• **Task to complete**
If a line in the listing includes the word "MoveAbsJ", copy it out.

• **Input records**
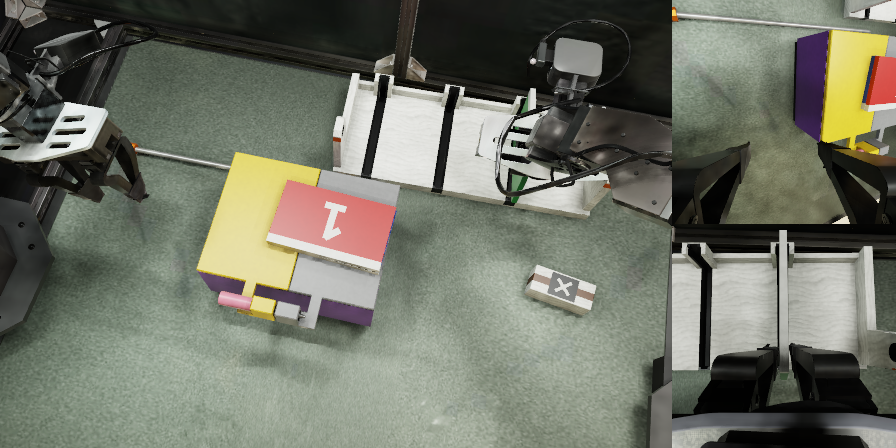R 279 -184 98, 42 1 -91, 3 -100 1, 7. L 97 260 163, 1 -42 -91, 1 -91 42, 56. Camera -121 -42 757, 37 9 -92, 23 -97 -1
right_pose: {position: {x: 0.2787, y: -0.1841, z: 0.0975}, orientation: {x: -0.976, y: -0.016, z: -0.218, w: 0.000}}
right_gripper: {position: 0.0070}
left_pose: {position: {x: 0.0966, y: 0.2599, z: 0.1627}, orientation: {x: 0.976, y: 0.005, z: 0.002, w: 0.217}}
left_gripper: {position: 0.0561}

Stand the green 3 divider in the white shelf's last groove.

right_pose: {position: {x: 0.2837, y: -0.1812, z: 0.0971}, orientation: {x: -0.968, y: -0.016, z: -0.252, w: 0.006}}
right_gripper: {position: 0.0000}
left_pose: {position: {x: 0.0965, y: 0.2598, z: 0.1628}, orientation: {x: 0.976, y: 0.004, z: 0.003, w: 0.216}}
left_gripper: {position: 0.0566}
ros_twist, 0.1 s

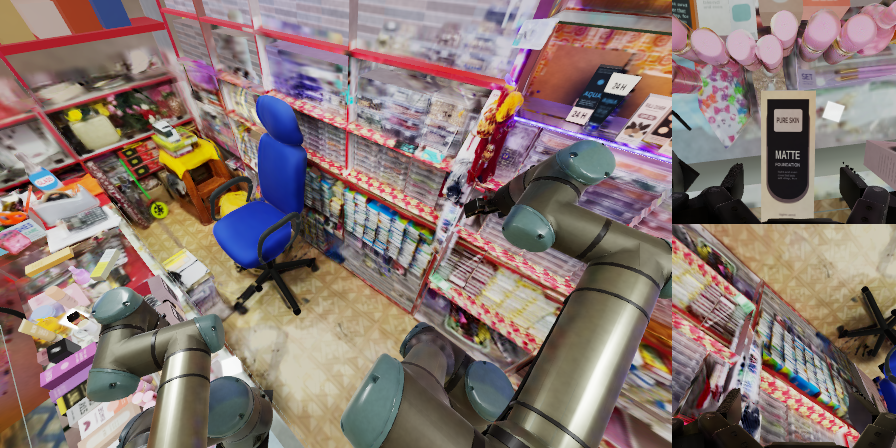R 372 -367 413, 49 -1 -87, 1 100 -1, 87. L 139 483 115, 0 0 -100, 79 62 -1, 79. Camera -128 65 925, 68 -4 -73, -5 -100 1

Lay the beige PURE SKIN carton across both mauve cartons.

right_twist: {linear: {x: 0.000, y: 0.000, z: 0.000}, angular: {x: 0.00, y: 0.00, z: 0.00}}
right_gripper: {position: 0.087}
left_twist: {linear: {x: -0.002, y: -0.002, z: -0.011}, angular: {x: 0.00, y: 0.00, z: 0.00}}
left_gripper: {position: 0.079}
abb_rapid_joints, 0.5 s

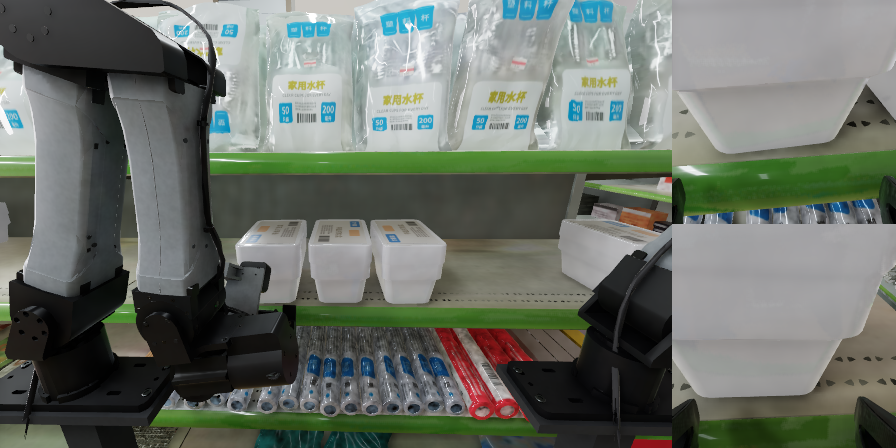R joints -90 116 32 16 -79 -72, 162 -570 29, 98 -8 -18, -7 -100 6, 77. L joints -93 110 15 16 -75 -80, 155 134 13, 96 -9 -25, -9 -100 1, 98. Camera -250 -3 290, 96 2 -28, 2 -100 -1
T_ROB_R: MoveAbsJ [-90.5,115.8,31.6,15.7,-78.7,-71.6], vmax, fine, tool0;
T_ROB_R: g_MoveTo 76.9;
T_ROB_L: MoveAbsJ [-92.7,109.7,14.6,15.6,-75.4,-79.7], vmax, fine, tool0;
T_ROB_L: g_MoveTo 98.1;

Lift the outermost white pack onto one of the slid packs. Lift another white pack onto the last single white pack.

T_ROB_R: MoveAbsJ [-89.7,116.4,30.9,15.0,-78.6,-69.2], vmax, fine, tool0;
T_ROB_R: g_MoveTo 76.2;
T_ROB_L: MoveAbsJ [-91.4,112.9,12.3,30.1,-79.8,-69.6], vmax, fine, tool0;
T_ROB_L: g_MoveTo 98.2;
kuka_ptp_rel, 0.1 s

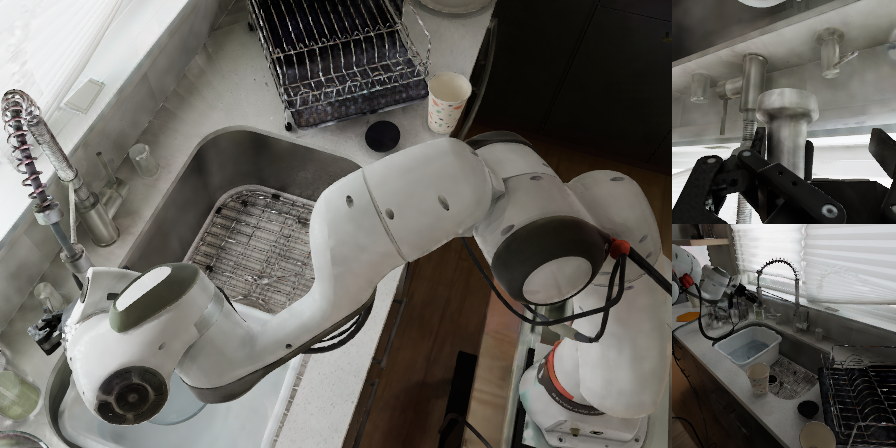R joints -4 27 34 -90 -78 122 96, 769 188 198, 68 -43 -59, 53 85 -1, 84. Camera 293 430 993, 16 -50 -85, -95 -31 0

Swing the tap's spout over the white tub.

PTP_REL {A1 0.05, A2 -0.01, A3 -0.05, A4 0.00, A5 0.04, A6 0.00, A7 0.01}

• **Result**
T_ROB_R: MoveAbsJ [-90.5,115.8,31.6,15.7,-78.7,-71.6], vmax, fine, tool0;
T_ROB_L: MoveAbsJ [-92.7,109.7,14.6,15.6,-75.4,-79.7], vmax, fine, tool0;
T_ROB_R: MoveAbsJ [-89.7,116.4,30.9,15.0,-78.6,-69.2], vmax, fine, tool0;
T_ROB_L: MoveAbsJ [-91.4,112.9,12.3,30.1,-79.8,-69.6], vmax, fine, tool0;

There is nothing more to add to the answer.